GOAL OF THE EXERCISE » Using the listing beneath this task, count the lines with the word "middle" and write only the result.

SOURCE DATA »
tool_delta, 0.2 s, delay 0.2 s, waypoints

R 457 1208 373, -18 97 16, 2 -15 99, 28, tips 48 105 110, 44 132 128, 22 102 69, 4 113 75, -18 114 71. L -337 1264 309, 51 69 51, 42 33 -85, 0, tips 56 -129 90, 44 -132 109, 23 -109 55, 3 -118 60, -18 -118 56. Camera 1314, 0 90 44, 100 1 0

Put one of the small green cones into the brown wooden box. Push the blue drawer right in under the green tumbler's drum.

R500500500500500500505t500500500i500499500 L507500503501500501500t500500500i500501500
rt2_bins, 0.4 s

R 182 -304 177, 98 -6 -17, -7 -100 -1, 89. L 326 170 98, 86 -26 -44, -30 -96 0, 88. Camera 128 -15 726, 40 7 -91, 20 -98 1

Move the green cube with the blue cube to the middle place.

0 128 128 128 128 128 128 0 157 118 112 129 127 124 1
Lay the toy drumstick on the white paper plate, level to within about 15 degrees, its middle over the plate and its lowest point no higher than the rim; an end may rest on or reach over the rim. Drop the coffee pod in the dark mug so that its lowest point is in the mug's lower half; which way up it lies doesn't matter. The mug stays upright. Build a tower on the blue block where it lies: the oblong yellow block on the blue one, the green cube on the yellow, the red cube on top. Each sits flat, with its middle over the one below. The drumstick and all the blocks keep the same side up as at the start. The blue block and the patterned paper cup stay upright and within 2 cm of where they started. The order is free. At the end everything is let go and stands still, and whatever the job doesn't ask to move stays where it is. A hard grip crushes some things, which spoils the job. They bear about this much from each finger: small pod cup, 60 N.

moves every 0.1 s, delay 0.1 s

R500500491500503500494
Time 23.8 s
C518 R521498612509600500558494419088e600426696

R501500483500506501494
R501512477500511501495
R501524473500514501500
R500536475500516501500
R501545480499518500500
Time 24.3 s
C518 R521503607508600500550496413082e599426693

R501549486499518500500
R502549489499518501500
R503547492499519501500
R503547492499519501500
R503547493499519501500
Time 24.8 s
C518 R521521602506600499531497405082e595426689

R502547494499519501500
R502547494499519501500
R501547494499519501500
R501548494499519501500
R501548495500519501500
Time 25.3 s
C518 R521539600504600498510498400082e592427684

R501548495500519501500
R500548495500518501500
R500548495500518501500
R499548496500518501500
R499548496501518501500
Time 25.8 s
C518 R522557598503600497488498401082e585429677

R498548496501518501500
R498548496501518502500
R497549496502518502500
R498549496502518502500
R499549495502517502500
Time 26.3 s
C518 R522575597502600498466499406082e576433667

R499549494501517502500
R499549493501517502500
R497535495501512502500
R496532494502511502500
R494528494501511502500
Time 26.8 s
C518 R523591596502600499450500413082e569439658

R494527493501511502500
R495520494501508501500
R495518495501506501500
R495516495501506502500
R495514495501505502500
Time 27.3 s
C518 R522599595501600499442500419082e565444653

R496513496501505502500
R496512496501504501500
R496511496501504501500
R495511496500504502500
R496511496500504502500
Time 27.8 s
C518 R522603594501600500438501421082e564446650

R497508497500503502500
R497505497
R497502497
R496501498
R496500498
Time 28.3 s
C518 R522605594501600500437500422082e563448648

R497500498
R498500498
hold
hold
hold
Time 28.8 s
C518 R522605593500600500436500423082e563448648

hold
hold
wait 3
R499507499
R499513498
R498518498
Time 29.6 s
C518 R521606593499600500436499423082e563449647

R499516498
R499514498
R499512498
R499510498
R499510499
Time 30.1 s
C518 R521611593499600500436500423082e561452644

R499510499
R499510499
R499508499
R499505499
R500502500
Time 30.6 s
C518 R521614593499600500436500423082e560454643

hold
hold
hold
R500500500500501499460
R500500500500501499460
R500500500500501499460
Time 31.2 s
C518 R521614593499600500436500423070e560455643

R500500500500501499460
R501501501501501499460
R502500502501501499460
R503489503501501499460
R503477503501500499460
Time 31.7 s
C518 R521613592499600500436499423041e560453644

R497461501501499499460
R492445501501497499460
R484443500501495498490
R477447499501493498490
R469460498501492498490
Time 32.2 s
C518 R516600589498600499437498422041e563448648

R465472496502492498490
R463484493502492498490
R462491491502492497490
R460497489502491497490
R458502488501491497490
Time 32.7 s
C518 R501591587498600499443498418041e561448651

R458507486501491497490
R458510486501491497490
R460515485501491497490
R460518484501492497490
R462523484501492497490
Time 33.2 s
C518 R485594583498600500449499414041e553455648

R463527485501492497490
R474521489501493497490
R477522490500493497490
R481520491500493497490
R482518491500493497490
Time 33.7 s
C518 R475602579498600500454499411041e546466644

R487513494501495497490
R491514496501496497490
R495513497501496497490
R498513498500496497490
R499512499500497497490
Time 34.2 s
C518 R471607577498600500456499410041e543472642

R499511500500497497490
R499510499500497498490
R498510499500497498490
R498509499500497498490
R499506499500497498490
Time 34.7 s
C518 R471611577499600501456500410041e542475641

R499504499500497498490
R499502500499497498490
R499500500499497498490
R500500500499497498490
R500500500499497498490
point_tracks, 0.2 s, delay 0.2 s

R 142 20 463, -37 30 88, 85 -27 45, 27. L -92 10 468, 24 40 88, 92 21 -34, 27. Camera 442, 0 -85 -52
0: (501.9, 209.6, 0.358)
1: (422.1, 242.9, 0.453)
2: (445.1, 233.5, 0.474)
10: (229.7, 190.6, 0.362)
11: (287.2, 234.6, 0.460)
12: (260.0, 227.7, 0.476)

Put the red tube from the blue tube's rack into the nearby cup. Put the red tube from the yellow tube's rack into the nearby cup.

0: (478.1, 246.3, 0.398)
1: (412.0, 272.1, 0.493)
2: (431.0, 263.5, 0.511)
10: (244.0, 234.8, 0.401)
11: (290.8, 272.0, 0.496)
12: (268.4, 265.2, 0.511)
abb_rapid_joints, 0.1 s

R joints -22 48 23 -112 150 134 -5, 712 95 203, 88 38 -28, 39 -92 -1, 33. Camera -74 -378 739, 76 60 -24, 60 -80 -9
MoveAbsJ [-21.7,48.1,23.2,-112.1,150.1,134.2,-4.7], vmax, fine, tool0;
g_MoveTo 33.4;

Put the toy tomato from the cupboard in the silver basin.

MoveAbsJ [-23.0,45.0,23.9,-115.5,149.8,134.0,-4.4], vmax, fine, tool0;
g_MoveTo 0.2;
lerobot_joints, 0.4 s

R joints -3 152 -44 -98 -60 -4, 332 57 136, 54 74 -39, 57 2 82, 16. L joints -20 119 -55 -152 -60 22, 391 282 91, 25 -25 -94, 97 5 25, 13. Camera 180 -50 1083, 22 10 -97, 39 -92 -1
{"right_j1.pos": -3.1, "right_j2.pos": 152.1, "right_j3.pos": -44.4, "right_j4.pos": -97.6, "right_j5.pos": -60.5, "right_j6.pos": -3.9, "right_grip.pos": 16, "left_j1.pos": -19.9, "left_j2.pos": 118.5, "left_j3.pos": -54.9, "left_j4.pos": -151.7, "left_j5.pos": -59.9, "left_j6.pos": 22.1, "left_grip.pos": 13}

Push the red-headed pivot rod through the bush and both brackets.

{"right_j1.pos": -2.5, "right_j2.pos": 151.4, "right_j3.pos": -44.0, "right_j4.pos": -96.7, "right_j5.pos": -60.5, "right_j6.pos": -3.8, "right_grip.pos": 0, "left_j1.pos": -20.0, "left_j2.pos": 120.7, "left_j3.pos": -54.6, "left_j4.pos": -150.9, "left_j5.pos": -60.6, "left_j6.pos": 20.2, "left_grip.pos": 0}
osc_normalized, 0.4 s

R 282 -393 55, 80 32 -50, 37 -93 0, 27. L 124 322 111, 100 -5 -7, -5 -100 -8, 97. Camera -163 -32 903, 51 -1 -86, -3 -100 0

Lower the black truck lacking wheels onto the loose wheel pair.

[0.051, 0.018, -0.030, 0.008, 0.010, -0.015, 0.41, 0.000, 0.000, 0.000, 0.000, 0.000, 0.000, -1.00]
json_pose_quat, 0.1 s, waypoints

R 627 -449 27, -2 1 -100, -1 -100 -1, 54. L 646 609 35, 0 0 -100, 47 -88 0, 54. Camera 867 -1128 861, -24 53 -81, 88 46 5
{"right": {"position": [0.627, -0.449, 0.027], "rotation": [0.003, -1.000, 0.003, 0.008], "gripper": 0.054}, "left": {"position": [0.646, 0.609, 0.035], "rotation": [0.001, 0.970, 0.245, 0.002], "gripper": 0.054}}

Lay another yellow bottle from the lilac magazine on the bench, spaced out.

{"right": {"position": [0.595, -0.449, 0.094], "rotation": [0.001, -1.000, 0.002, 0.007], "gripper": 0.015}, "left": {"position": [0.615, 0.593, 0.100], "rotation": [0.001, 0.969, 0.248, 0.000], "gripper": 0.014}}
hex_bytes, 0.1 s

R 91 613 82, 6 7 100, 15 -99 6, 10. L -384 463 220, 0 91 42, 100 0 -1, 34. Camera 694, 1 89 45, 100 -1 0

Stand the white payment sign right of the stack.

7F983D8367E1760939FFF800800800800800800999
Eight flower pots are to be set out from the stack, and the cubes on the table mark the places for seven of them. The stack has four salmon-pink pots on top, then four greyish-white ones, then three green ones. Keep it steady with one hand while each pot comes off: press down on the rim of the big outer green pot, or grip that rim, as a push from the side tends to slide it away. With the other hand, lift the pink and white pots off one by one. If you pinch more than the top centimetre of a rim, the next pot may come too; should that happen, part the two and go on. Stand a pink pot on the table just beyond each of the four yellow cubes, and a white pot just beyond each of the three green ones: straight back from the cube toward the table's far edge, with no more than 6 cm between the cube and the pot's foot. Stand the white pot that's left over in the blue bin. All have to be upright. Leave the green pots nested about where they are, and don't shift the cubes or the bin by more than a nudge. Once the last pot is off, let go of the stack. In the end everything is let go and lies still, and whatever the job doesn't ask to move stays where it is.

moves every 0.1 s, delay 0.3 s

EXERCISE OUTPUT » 2